Wednesday 15 May Rome
13 hours later, we have arrived at Rome Airport. Actually, we arrived in Hong Kong 1 hour early, so our plane was supposed to leave 4 hours later, but it was delayed an hour so we had a 5 hour layover
 . Hurrah for the business lounge where we could lie down in relative comfort. Then the 14 hour flight which left at 1.30am. Now we have succeeded in getting ourselves to the wrong terminal and ordering cafe latte which is woefully tepid instead of caffe caldo which is hot but black. However my 4 pages of Italian on the fridge door have saved me from a tirade of abuse from the Italian gentleman who tore an Aussie woman to shreds for ordering in Strine. So I plunged into my best rehearsed fridge Italian which sent him into paroxysms of praise. Peter has realised that he is entirely at my mercy except for the Malta reprieve. He has learned Grazie though which will stand him on good stead.  Thanks for the entrata and uschita tip off Mark. We hit it as soon as we landed and wouldn't have known whether we were coming or going. It is very cold and wet today. Let's see if Palermo can do better.


Tuesday 14 May 2019

Tuesday 14th May Hong Kong
We are now reclining in the luxurious Cathay Pacific Lounge in Hong Kong after a superb flight of 10 instead of 11 hours. Nice though it is to have clipped an hour off the flight time,  it just means a 4 hour wait for the flight to Rome rather than the scheduled 3 hours. I am certainly not tempted to go airport shopping to acquire Hong Kong junk to up my baggage weight. Business Class with this airline has surpassed our experiences last year with Air NZ and Lufthansa.
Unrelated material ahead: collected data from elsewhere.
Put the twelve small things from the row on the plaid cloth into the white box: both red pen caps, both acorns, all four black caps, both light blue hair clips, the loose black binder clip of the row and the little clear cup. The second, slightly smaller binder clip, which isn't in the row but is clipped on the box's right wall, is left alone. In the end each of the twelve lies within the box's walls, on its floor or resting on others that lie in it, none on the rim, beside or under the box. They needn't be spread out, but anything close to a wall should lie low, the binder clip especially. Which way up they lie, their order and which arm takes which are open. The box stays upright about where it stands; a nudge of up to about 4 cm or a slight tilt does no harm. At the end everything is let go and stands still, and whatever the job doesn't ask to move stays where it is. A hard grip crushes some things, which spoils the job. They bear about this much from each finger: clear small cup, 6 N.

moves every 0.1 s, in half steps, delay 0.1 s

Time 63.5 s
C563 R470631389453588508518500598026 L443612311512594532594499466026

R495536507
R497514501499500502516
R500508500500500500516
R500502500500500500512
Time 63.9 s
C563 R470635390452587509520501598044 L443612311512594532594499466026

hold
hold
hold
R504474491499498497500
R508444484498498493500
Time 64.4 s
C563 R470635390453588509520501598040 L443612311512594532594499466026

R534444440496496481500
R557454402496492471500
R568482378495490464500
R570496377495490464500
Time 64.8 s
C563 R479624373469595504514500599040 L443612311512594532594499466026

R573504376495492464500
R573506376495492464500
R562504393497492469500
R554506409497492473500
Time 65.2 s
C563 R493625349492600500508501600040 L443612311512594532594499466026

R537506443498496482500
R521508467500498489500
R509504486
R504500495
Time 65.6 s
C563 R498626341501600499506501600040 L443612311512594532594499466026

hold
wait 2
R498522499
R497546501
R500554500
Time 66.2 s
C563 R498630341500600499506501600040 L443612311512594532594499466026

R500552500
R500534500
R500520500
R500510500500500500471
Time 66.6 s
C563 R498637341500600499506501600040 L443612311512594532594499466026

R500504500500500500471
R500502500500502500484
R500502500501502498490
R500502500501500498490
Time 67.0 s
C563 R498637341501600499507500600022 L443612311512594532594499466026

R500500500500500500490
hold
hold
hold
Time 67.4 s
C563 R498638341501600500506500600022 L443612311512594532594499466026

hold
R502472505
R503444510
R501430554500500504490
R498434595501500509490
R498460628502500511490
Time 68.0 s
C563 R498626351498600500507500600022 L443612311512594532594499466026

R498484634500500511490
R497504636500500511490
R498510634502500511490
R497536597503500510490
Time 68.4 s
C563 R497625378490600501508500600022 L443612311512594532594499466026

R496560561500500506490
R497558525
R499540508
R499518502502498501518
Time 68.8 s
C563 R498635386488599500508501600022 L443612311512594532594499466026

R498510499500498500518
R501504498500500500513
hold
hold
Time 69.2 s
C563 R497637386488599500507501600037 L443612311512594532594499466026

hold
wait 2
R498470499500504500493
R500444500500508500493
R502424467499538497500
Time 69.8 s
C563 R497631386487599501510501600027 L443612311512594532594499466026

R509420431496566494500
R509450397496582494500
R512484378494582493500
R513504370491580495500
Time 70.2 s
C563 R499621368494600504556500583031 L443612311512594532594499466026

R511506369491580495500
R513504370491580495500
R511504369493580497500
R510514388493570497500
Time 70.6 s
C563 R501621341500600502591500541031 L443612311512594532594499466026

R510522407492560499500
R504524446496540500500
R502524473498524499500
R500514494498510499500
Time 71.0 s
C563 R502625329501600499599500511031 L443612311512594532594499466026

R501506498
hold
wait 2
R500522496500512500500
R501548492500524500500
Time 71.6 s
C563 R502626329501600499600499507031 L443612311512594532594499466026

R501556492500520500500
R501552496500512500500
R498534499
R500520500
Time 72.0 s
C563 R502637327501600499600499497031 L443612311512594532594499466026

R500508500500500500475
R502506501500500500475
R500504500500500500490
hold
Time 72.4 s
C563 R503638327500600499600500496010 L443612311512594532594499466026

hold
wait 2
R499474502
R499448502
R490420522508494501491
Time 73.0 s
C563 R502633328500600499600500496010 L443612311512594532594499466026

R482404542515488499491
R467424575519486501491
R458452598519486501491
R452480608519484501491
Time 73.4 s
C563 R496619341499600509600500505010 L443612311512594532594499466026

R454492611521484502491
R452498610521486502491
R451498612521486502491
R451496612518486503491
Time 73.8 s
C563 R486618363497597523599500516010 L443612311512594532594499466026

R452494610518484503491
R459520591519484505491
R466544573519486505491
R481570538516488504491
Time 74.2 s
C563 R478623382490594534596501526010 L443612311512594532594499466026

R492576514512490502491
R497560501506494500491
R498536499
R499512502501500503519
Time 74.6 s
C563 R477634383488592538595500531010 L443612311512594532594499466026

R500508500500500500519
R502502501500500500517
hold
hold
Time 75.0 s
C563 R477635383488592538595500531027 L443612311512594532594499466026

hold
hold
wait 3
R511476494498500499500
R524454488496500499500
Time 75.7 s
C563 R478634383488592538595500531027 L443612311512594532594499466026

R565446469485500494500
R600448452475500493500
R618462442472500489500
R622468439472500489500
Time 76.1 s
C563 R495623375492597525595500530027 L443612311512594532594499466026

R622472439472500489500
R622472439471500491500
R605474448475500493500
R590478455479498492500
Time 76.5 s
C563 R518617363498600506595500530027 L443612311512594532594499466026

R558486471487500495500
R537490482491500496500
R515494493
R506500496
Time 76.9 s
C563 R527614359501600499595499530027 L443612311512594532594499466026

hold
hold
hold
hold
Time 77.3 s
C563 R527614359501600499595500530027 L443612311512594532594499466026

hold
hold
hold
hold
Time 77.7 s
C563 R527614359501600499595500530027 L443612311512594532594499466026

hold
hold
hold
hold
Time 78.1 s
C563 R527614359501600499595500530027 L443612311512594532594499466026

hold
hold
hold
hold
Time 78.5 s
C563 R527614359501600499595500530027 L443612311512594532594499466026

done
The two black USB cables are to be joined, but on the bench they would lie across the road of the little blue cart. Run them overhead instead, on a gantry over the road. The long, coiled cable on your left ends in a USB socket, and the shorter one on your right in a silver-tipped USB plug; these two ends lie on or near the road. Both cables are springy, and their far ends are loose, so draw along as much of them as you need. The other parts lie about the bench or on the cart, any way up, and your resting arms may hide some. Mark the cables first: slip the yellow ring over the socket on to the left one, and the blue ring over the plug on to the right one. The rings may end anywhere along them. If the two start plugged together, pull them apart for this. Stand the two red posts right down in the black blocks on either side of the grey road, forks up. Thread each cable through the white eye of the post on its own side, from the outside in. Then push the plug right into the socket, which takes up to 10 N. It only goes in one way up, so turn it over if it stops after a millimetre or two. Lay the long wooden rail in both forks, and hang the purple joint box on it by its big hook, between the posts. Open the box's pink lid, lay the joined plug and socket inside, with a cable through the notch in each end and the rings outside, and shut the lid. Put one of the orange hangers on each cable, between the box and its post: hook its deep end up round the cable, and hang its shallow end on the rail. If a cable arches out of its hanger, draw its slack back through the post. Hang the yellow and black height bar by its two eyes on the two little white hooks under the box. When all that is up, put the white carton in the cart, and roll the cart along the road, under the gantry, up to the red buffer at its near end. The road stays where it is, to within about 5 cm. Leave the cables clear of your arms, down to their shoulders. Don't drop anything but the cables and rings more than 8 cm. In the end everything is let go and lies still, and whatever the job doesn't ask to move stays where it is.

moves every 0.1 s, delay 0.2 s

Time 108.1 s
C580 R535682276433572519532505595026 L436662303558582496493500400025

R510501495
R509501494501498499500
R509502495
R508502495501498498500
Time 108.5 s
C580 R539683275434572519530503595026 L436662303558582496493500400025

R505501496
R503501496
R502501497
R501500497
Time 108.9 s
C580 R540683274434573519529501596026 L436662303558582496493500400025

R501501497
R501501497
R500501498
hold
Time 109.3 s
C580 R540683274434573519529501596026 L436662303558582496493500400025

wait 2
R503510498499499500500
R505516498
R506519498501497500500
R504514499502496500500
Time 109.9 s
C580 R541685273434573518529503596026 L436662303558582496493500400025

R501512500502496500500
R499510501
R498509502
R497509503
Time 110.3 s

VERY COMFORTABLE. Not that either of us slept but that was more because of the 1.15pm departure. We'll see what happens for the next leg which is 13 hours. Peter had a flight attendant who fell for him big time. Even brought him bowls of salted caramel popcorn . He had this experience in Shanghai when all the young girls mistook him for Kenny Gee and queued to get their photos with him. He did not reveal his true identity, I noticed.

Wednesday 8 May 2019

Thursday 9 May 2019 - The Italian Job
This post is a test drive 5 days before departure to make sure a) I can master the technology and b) you can receive it.